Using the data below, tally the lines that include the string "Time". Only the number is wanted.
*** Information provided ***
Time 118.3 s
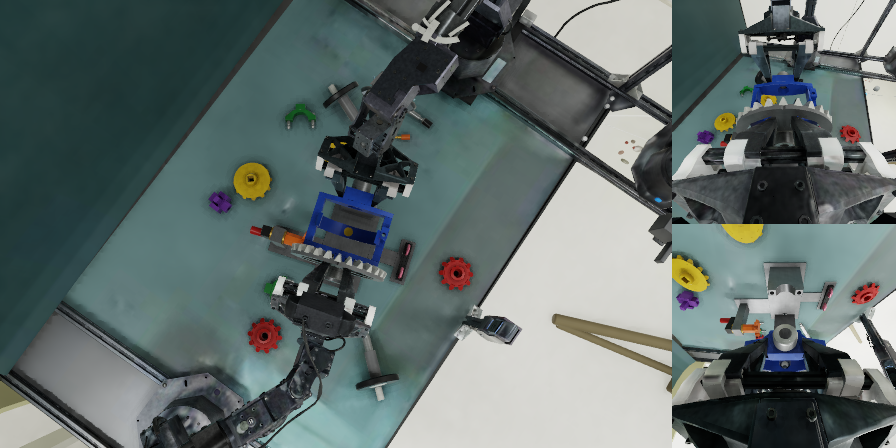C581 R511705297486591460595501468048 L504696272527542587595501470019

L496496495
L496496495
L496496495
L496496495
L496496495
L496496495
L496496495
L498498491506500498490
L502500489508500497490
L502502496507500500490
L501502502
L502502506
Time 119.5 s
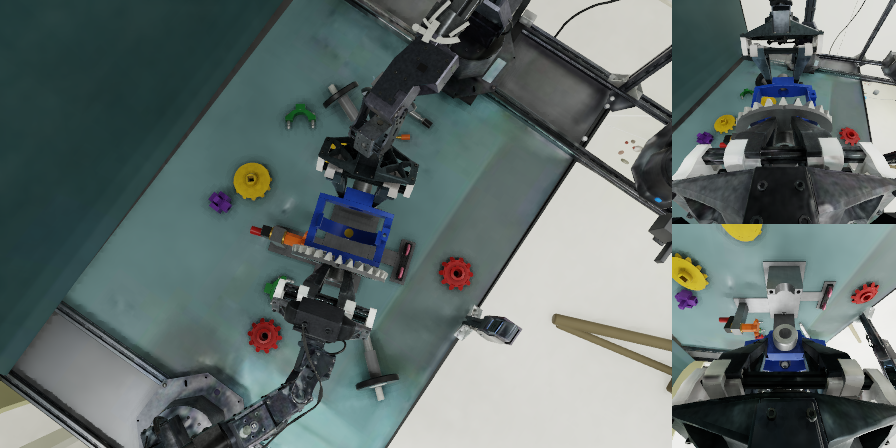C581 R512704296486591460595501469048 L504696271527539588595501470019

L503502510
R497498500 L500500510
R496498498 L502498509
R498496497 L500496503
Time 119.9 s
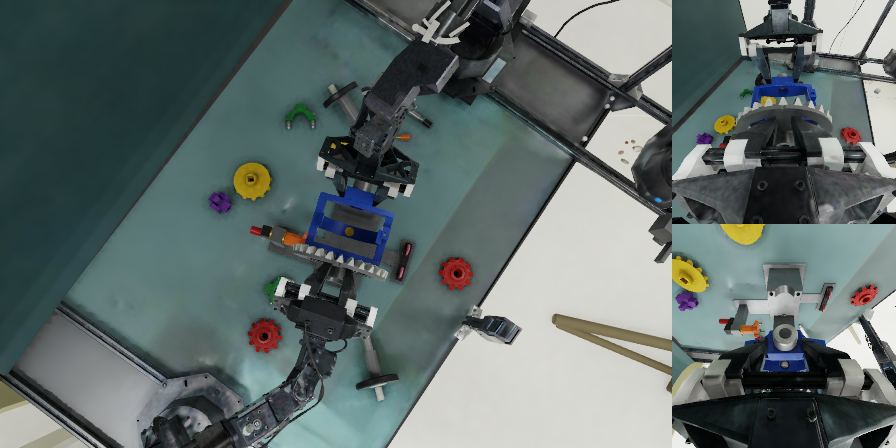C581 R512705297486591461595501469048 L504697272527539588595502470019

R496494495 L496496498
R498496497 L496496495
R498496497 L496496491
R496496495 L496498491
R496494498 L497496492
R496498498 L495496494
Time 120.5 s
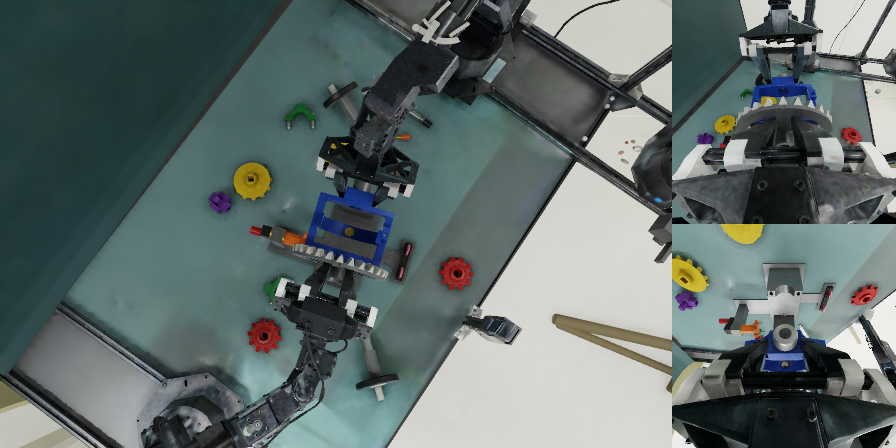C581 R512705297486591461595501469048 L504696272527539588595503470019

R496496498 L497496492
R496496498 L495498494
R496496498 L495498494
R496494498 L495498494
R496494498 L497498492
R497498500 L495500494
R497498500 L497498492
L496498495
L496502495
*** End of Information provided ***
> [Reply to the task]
4